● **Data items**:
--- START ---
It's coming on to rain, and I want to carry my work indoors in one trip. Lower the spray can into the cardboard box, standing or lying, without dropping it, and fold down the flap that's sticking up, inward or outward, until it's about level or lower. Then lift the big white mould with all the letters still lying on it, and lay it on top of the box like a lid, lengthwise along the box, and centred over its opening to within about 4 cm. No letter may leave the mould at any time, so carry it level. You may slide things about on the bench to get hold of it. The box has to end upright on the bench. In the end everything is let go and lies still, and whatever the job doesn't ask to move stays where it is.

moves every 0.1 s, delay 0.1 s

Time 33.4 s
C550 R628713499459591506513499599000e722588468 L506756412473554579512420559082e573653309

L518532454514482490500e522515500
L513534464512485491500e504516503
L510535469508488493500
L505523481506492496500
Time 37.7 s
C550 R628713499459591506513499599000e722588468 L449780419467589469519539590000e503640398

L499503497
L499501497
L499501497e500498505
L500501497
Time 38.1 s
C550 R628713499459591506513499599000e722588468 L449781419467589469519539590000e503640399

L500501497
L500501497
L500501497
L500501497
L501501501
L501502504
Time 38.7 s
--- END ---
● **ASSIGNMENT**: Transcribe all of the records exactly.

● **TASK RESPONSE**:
It's coming on to rain, and I want to carry my work indoors in one trip. Lower the spray can into the cardboard box, standing or lying, without dropping it, and fold down the flap that's sticking up, inward or outward, until it's about level or lower. Then lift the big white mould with all the letters still lying on it, and lay it on top of the box like a lid, lengthwise along the box, and centred over its opening to within about 4 cm. No letter may leave the mould at any time, so carry it level. You may slide things about on the bench to get hold of it. The box has to end upright on the bench. In the end everything is let go and lies still, and whatever the job doesn't ask to move stays where it is.

moves every 0.1 s, delay 0.1 s

Time 33.4 s
C550 R628713499459591506513499599000e722588468 L506756412473554579512420559082e573653309

L518532454514482490500e522515500
L513534464512485491500e504516503
L510535469508488493500
L505523481506492496500
Time 37.7 s
C550 R628713499459591506513499599000e722588468 L449780419467589469519539590000e503640398

L499503497
L499501497
L499501497e500498505
L500501497
Time 38.1 s
C550 R628713499459591506513499599000e722588468 L449781419467589469519539590000e503640399

L500501497
L500501497
L500501497
L500501497
L501501501
L501502504
Time 38.7 s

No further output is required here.